The book covers Galloway's life from conception to the age of 12. The writing, like all of her writing, is pared down, chisel-perfect - noticeable in the first instance until it dissolves behind its subjects. Names have been changed, but not her own. Her mother, Janet, becomes Beth; her father, James, becomes Eddie. Rebranding them was necessary to obtain the distance she needed, the feeling that these people were archetypes with wider currency. "What interests me is commonality," she says. "And what we all share is utter f***ing confusion." She has written semi-fictionally before, in her award-winning novel on the life of Clara Schumann.
Galloway's sister Nora, in the book, is Cora - a single consonant changed, only two strokes away on the keyboard, a minor key played with Galloway's right hand instead of her left. Nora was born 17 years before Galloway, whose mother was 40 when she conceived her and mistook the pregnancy as a sign of "the change".
Abandoning her husband and son in her early 20s, Nora landed with Galloway and her mother in the boxroom they shared above a doctor's surgery in Saltcoats, the surrogate family home after her mother and father split. She describes Nora at one point as "beautiful, beautiful, beautiful", her hair dyed with the blue-black rinse that Elvis was rumoured to have used. She would lock Galloway in wardrobes, bash her in the face, and, on one occasion, set fire to her hair. Often she threatened worse, typically in response to praise being lavished on her younger sister. Contact between the two was lost many years before Nora died of emphysema in 2000, their relationship in a state of disrepair.

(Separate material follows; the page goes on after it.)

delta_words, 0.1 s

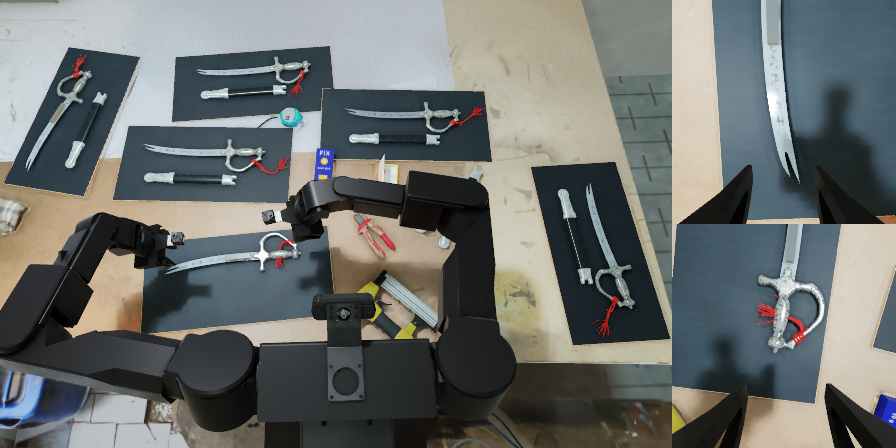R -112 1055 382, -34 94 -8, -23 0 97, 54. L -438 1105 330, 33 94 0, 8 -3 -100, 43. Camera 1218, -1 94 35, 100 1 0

"I only heard she was dead because one of her sons made diligent efforts to try to tell me, which he did through my publisher," she says. "We were never motivated to find each other." She died 20 years after the publication of Galloway's first novel, The Trick Is To Keep Breathing, which she would have left on the shelves of the library. "A friend of mine met Nora years down the line and she said I hear our Janice is writing for a paper', but whether she knew about my prose writing I'm not sure. It wouldn't have been very interesting for her. She didn't read books by women." At one stage in the book she holds a hot spoon against Galloway's neck, causing a welt. Inevitably, she comes across as a baddy, but determinedly not as a bully. "She wasn't really in control of how she behaved," says Galloway. "It's only occurring to me now that Nora may have been suffering from some form of manic behaviour pattern. But certainly, she had her problems."
The envelope opens: another photograph. The five-year-old Galloway is at a family wedding with a bouquet of flowers and shiny sandals. Her proud, slightly bashful-looking father is behind her in a suit, his eyes on his daughter and not the camera. His hand is cupped just behind her head, almost touching, but frozen at a distance for all eternity. Galloway's mother stands next to him with a fur hat, gloves and a handbag.
"Women in their 40s don't tend to look like this now," she says. "Bad dentistry, bad skincare. I'm clearly in the prized position of being a flowergirl - and I still have a taste for exotic footwear. He doesn't look well there," she says, examining her father. "He's got that west coast of Scotland boozy skin. He must have been dead within a year-and-a-half."